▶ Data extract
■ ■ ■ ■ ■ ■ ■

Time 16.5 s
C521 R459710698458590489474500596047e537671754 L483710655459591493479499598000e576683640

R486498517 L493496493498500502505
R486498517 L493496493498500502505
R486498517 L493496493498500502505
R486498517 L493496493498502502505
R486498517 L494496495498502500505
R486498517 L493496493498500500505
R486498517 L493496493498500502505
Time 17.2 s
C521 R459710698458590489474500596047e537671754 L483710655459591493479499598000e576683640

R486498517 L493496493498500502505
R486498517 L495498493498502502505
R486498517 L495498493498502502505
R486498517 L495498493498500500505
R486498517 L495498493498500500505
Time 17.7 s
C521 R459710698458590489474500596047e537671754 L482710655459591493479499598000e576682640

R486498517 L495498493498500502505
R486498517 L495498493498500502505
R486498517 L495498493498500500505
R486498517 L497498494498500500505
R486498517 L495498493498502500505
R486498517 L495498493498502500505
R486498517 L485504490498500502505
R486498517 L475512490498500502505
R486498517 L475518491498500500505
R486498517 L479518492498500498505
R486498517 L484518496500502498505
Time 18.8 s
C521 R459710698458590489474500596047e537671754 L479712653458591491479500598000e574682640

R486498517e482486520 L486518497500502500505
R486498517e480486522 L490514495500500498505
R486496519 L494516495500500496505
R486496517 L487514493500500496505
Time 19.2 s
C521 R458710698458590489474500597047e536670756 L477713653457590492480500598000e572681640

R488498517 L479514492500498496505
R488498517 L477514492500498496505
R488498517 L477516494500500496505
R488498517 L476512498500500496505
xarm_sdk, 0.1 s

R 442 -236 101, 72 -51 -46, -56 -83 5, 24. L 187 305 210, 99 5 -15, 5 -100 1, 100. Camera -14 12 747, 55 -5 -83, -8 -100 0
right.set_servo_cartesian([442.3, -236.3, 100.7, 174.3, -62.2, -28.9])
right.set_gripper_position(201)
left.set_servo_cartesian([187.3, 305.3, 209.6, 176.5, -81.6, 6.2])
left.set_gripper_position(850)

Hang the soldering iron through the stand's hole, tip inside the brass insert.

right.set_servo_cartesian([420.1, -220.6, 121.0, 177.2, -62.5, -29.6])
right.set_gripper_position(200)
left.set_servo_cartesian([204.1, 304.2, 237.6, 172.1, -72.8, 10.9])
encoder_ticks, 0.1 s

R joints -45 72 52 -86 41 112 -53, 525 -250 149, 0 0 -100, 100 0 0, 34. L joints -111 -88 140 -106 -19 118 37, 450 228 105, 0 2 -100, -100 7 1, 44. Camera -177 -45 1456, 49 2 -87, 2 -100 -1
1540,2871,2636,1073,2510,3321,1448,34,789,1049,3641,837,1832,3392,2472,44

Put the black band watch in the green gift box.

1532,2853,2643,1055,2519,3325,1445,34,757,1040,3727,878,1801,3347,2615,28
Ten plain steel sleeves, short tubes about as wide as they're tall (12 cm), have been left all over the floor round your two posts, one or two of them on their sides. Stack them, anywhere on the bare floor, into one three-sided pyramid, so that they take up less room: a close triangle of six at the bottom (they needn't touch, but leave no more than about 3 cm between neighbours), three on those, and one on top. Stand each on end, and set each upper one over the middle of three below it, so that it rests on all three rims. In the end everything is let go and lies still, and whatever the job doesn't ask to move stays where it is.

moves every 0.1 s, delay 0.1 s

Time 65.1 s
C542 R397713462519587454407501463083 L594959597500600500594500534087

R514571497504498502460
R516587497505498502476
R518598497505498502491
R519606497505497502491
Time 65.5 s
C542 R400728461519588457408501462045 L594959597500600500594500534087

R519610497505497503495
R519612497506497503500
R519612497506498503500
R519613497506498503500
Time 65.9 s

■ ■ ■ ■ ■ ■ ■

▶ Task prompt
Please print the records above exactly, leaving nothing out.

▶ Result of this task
Time 16.5 s
C521 R459710698458590489474500596047e537671754 L483710655459591493479499598000e576683640

R486498517 L493496493498500502505
R486498517 L493496493498500502505
R486498517 L493496493498500502505
R486498517 L493496493498502502505
R486498517 L494496495498502500505
R486498517 L493496493498500500505
R486498517 L493496493498500502505
Time 17.2 s
C521 R459710698458590489474500596047e537671754 L483710655459591493479499598000e576683640

R486498517 L493496493498500502505
R486498517 L495498493498502502505
R486498517 L495498493498502502505
R486498517 L495498493498500500505
R486498517 L495498493498500500505
Time 17.7 s
C521 R459710698458590489474500596047e537671754 L482710655459591493479499598000e576682640

R486498517 L495498493498500502505
R486498517 L495498493498500502505
R486498517 L495498493498500500505
R486498517 L497498494498500500505
R486498517 L495498493498502500505
R486498517 L495498493498502500505
R486498517 L485504490498500502505
R486498517 L475512490498500502505
R486498517 L475518491498500500505
R486498517 L479518492498500498505
R486498517 L484518496500502498505
Time 18.8 s
C521 R459710698458590489474500596047e537671754 L479712653458591491479500598000e574682640

R486498517e482486520 L486518497500502500505
R486498517e480486522 L490514495500500498505
R486496519 L494516495500500496505
R486496517 L487514493500500496505
Time 19.2 s
C521 R458710698458590489474500597047e536670756 L477713653457590492480500598000e572681640

R488498517 L479514492500498496505
R488498517 L477514492500498496505
R488498517 L477516494500500496505
R488498517 L476512498500500496505
xarm_sdk, 0.1 s

R 442 -236 101, 72 -51 -46, -56 -83 5, 24. L 187 305 210, 99 5 -15, 5 -100 1, 100. Camera -14 12 747, 55 -5 -83, -8 -100 0
right.set_servo_cartesian([442.3, -236.3, 100.7, 174.3, -62.2, -28.9])
right.set_gripper_position(201)
left.set_servo_cartesian([187.3, 305.3, 209.6, 176.5, -81.6, 6.2])
left.set_gripper_position(850)

Hang the soldering iron through the stand's hole, tip inside the brass insert.

right.set_servo_cartesian([420.1, -220.6, 121.0, 177.2, -62.5, -29.6])
right.set_gripper_position(200)
left.set_servo_cartesian([204.1, 304.2, 237.6, 172.1, -72.8, 10.9])
encoder_ticks, 0.1 s

R joints -45 72 52 -86 41 112 -53, 525 -250 149, 0 0 -100, 100 0 0, 34. L joints -111 -88 140 -106 -19 118 37, 450 228 105, 0 2 -100, -100 7 1, 44. Camera -177 -45 1456, 49 2 -87, 2 -100 -1
1540,2871,2636,1073,2510,3321,1448,34,789,1049,3641,837,1832,3392,2472,44

Put the black band watch in the green gift box.

1532,2853,2643,1055,2519,3325,1445,34,757,1040,3727,878,1801,3347,2615,28
Ten plain steel sleeves, short tubes about as wide as they're tall (12 cm), have been left all over the floor round your two posts, one or two of them on their sides. Stack them, anywhere on the bare floor, into one three-sided pyramid, so that they take up less room: a close triangle of six at the bottom (they needn't touch, but leave no more than about 3 cm between neighbours), three on those, and one on top. Stand each on end, and set each upper one over the middle of three below it, so that it rests on all three rims. In the end everything is let go and lies still, and whatever the job doesn't ask to move stays where it is.

moves every 0.1 s, delay 0.1 s

Time 65.1 s
C542 R397713462519587454407501463083 L594959597500600500594500534087

R514571497504498502460
R516587497505498502476
R518598497505498502491
R519606497505497502491
Time 65.5 s
C542 R400728461519588457408501462045 L594959597500600500594500534087

R519610497505497503495
R519612497506497503500
R519612497506498503500
R519613497506498503500
Time 65.9 s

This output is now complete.